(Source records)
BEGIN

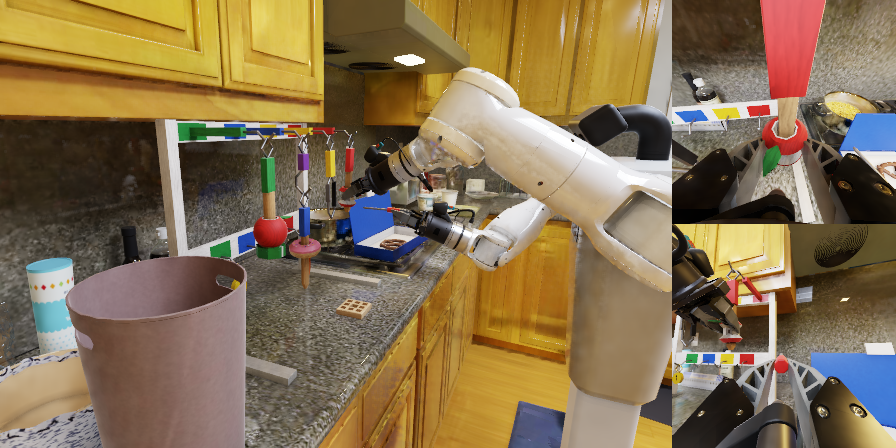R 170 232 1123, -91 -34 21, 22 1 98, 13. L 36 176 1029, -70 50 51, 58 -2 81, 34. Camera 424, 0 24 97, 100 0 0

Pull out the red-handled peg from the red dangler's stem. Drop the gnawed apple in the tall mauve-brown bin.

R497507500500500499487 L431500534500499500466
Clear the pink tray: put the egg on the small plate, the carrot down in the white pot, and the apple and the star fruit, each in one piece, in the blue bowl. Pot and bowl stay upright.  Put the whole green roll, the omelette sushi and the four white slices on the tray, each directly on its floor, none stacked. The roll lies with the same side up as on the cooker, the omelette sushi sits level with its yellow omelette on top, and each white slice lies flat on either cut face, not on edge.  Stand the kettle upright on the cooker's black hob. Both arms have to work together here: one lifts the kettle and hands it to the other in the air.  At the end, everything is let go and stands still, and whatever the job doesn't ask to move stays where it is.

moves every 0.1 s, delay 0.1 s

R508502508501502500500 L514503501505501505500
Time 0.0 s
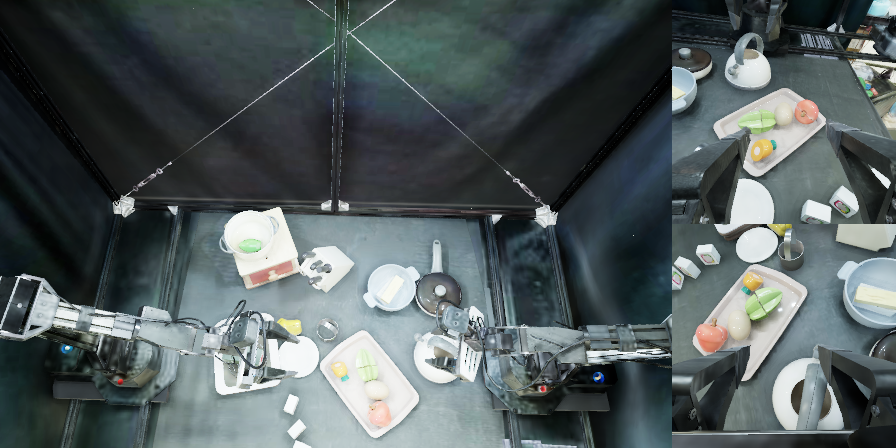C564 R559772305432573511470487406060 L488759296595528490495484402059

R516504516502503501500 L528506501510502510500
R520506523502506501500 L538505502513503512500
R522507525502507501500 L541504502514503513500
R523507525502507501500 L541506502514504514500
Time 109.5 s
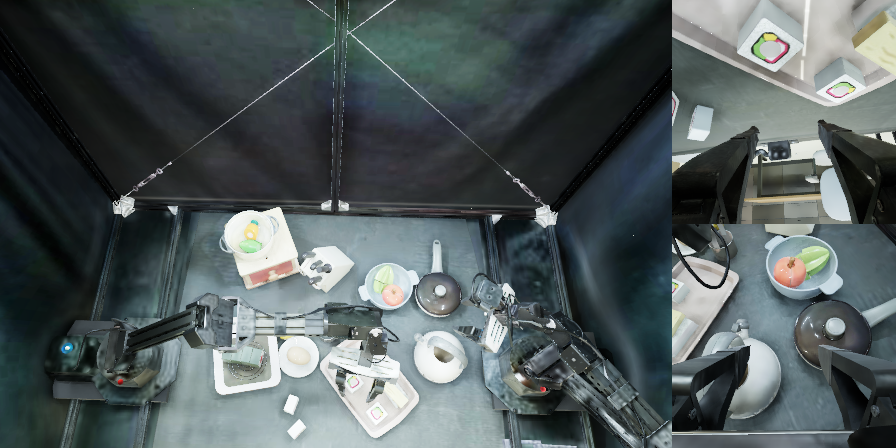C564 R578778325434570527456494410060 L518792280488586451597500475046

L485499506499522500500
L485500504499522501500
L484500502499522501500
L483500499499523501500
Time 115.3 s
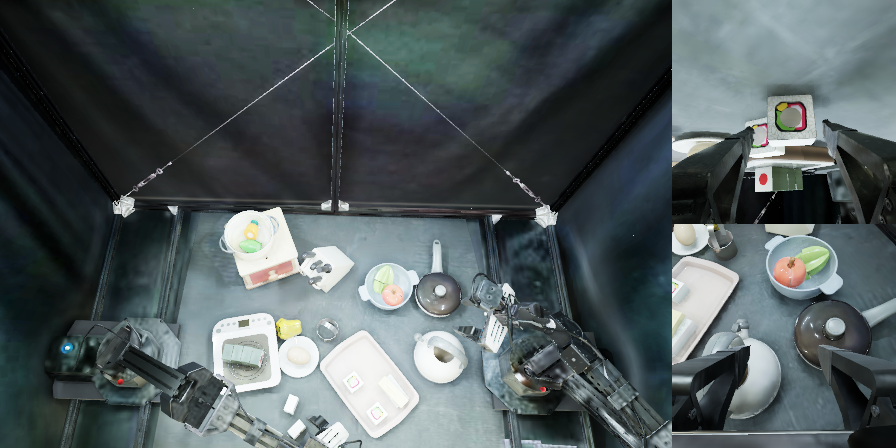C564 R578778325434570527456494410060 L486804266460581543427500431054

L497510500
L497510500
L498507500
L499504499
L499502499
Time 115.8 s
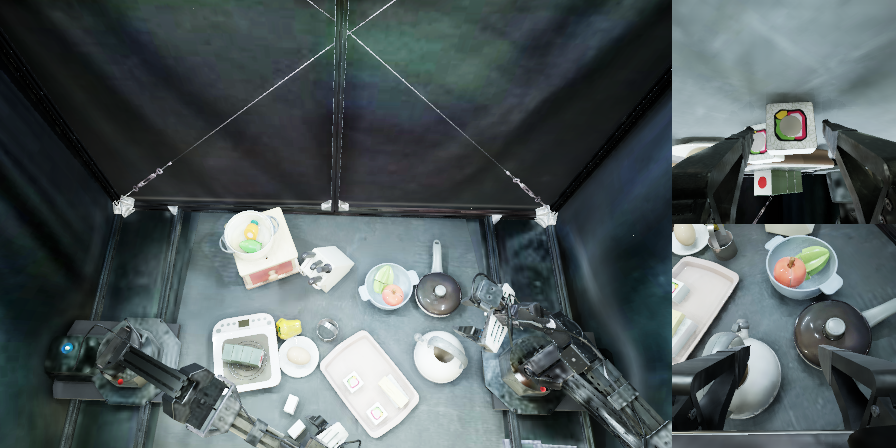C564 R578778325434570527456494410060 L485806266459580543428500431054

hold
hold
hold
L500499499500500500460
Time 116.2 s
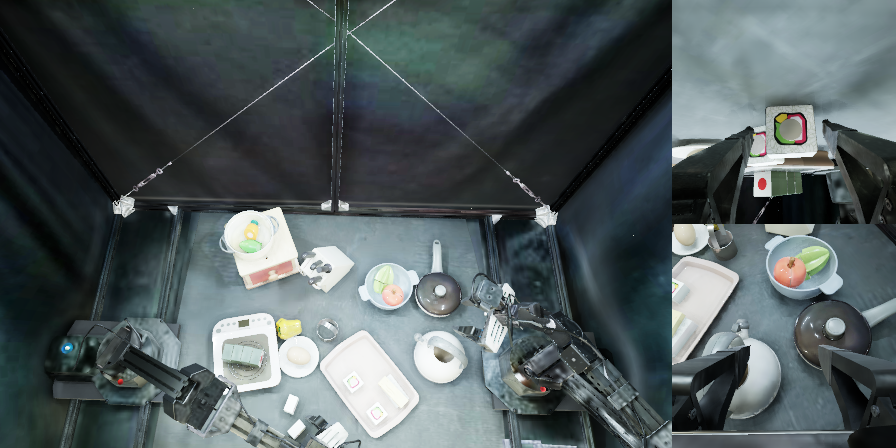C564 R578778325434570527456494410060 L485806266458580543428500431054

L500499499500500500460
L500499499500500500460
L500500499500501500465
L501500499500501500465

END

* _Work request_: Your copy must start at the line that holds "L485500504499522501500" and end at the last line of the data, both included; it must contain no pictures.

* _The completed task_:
L485500504499522501500
L484500502499522501500
L483500499499523501500
Time 115.3 s
C564 R578778325434570527456494410060 L486804266460581543427500431054

L497510500
L497510500
L498507500
L499504499
L499502499
Time 115.8 s
C564 R578778325434570527456494410060 L485806266459580543428500431054

hold
hold
hold
L500499499500500500460
Time 116.2 s
C564 R578778325434570527456494410060 L485806266458580543428500431054

L500499499500500500460
L500499499500500500460
L500500499500501500465
L501500499500501500465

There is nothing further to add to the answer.